One of them is the closest friend I ever had. I'm in contact with the
children and the husband who are very sweet and doing alright. All my
friend's children have nothing to do anymore with the toxic element,
an adoptive parent. They hang with my friend's widowed hubby instead.
:) Their lives are sweet and sane, as well as bittersweet, and they
are recovering well as far as I know.

~Katherine

k

>>>And it's possible that it could have been Sandra's life had she made other choices. <<<

No no no... I meant to say it could be ANYONE's life if one makes
different decisions.

Still not perfect but I wanted to correct that comment immediately.

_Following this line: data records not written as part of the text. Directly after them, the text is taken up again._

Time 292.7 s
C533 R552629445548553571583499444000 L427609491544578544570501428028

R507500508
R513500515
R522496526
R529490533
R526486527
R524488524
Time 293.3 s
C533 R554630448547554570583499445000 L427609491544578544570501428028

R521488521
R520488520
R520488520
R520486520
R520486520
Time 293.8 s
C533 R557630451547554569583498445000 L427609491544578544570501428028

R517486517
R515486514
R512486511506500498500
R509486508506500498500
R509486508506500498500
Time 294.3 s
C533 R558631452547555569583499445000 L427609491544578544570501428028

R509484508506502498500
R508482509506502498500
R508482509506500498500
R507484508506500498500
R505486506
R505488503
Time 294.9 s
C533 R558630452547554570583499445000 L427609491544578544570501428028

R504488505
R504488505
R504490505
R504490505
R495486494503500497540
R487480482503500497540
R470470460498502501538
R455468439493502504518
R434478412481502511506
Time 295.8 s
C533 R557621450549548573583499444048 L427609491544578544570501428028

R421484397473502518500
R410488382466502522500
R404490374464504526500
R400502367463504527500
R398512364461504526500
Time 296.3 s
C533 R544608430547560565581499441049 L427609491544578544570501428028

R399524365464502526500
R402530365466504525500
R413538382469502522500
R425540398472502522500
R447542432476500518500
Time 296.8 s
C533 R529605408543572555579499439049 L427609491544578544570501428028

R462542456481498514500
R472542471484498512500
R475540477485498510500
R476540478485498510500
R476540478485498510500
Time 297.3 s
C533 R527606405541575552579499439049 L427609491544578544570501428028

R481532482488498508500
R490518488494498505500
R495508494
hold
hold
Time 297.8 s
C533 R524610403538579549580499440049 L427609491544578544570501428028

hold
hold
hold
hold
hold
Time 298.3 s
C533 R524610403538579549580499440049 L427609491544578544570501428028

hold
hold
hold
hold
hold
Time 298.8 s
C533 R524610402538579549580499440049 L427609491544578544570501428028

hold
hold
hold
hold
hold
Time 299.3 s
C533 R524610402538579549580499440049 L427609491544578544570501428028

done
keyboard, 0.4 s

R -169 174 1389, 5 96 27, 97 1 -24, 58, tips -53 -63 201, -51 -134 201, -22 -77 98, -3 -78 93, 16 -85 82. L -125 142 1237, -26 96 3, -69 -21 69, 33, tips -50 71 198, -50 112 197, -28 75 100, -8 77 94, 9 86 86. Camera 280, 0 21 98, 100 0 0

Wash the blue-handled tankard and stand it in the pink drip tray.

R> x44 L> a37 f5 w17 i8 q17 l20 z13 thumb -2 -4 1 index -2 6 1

My proofing sucks. Sorry about that.

~Katherine

On 5/20/10, k <katherand@...> wrote:
> The story is very sad to be sure. And it's possible that it could have
> been Sandra's life had she made other choices. I think that's the
> point of telling the story on this list.
>
> When those things happen, to say that it was nobody's fault and that
> things couldn't have been different is very frightening. That's not
> what I got from Sandra's story. That story, to me, means that, fault
> aside, making decisions with the happiness, sanity and peace of one's
> family in view is so much less likely to turn into struggles that lead
> to not just one death but two.
>
> It's not so uncommon, unfortunately, for family infighting to get
> those kinds of results. I know of two separate and unrelated families
> close to me which ended up in a total of 3 deaths. Sandra's story is
> enough to get the point across. So I won't tell those stories here.
>
> One of them is the closest friend I ever had. I'm in contact with the
> children and the husband who are very sweet and doing alright. All my
> friend's children have nothing to do anymore with the toxic element,
> an adoptive parent. They hang with my friend's widowed hubby instead.
> :) Their lives are sweet and sane, as well as bittersweet, and they
> are recovering well as far as I know.
>
> ~Katherine
>

Katy Jennings

====When the kids were little, there were photos on the fridge at grandma's of all the grandkids. Those two were in jackets and ties with haircuts. My three were nekkid in the bathtub, Holly pouring water on Kirby's head.====
I met Keith's dad, a few times. In his conservative, fairly old-fashioned home, was a huge smiling picture of Holly on the fridge with pink hair. I don't remember any other pictures of other grandkids, maybe they were there, but Holly was prominent. It may have been a family picture, from a wedding?, but anyway, the thing that struck me was that he was not ashamed of her pink hair, he had her out for all to see. I commented on how wonderful she is, and he agreed. My grandparents, actually my dad's whole family, are very conservative, the only pictures allowed to be seen are the Sunday-best type, boys in ties and girls in dresses never looking happy. Richard and I are lucky to have my mom here who has nekkid, dirty, dyed, happy, kid pics everywhere.